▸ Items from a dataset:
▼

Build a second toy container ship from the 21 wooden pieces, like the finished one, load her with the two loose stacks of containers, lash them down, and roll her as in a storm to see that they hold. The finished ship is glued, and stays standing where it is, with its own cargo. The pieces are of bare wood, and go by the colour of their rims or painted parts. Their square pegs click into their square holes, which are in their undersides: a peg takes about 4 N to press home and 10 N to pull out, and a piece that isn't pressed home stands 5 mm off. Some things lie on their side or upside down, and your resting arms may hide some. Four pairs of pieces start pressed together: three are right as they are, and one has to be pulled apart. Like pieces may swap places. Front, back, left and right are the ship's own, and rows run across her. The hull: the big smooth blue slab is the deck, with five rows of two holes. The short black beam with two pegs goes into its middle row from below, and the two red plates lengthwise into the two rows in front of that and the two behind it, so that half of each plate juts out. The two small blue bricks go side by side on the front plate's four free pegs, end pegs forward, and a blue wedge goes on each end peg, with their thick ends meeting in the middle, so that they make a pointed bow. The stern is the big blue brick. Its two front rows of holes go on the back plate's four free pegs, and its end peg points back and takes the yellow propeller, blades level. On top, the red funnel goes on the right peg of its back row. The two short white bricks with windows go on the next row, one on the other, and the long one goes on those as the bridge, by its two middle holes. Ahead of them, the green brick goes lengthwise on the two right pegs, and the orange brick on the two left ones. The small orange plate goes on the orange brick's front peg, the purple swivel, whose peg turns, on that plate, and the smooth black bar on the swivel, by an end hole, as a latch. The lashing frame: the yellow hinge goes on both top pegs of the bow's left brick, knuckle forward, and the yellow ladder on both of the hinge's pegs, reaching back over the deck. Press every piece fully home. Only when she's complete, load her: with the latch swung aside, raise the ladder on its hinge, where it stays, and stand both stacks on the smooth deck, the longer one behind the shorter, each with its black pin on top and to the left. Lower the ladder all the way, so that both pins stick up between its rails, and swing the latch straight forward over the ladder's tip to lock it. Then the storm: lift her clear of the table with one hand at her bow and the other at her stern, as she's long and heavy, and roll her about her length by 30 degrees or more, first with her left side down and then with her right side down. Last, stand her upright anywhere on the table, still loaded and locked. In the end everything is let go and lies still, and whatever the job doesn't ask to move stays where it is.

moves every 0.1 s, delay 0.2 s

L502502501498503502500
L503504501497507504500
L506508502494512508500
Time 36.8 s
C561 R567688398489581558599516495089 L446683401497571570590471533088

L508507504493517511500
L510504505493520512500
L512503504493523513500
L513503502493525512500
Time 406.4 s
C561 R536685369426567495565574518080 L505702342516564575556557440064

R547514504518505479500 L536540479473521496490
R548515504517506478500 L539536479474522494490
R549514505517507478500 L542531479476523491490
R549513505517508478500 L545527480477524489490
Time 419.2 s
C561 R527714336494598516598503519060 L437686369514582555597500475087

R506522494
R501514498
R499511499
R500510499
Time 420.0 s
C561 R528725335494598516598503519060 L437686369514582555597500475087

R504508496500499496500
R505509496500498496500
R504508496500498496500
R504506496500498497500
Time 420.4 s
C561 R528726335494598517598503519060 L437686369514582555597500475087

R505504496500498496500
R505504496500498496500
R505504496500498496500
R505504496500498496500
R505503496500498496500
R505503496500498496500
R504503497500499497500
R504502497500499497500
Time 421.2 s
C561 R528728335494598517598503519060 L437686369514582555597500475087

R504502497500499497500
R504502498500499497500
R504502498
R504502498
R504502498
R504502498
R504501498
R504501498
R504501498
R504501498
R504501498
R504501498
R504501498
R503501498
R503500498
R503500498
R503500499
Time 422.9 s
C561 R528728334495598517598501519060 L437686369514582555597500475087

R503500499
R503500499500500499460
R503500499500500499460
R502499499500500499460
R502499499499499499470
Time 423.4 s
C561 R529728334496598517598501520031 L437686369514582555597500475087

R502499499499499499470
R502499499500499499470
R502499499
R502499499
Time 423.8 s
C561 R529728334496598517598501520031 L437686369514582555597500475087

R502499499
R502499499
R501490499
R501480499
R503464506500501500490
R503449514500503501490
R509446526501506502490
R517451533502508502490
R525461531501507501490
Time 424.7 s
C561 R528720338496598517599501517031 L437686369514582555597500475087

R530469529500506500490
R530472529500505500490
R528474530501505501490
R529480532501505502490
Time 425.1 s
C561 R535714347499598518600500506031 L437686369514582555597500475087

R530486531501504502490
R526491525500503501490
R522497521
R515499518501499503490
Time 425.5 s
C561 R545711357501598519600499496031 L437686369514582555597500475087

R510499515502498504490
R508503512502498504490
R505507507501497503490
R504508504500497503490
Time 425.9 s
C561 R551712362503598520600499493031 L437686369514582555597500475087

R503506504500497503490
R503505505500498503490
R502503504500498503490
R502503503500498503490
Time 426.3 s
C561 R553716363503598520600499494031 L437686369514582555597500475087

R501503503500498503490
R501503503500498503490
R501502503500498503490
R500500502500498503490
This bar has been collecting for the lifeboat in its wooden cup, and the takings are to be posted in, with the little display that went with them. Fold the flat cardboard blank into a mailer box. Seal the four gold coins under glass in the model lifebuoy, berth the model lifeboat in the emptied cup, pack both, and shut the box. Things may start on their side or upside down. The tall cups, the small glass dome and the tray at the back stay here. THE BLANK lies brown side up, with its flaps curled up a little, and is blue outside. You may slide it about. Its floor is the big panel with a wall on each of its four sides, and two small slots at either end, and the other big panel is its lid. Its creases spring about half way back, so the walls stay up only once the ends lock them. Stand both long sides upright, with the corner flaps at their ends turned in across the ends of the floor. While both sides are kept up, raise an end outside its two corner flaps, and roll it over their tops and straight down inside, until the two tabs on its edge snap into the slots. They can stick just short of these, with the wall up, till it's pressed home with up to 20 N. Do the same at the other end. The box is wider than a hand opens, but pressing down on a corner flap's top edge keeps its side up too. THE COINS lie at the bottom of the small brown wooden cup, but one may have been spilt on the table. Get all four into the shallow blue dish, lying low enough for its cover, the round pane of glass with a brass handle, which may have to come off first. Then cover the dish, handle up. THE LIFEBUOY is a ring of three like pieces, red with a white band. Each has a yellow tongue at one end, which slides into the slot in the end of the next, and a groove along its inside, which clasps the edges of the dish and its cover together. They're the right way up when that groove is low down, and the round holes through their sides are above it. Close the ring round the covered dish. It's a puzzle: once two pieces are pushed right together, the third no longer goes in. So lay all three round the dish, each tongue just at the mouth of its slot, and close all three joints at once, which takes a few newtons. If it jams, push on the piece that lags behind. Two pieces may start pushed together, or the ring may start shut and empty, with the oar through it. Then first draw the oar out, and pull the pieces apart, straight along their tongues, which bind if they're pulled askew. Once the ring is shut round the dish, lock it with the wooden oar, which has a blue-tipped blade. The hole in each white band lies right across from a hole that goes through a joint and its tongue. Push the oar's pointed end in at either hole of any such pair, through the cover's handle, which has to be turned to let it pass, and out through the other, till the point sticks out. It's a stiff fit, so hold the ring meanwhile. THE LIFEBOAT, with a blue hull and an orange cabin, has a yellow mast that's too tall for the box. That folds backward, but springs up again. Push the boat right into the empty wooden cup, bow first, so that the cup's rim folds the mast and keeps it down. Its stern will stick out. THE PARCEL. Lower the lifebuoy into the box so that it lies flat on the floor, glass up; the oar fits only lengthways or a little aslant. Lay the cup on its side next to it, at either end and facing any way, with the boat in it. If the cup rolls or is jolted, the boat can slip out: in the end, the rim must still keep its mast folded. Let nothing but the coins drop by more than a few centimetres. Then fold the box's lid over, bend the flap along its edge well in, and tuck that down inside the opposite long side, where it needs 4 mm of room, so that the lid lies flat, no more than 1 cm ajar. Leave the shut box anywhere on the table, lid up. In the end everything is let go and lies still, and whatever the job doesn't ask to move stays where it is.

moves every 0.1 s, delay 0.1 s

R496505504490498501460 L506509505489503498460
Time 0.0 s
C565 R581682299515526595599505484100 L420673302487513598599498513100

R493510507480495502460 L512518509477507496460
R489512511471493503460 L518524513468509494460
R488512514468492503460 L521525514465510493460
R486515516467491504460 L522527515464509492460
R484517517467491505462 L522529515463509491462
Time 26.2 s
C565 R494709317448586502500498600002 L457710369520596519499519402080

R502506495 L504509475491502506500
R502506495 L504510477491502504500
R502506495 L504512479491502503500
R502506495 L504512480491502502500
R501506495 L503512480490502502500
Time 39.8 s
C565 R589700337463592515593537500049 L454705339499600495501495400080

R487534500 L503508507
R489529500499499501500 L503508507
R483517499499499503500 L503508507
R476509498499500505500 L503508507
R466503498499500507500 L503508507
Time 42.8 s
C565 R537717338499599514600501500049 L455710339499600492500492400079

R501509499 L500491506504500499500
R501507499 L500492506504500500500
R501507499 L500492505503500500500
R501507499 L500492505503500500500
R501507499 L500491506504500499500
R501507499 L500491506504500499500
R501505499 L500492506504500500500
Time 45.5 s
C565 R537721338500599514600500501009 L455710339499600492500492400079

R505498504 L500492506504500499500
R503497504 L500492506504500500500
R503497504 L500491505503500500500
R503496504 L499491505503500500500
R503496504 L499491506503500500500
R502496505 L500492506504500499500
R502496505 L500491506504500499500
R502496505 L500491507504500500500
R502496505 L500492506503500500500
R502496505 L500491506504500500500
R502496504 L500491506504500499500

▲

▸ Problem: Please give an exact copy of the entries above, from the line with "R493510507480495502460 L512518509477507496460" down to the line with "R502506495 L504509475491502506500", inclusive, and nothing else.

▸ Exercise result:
R493510507480495502460 L512518509477507496460
R489512511471493503460 L518524513468509494460
R488512514468492503460 L521525514465510493460
R486515516467491504460 L522527515464509492460
R484517517467491505462 L522529515463509491462
Time 26.2 s
C565 R494709317448586502500498600002 L457710369520596519499519402080

R502506495 L504509475491502506500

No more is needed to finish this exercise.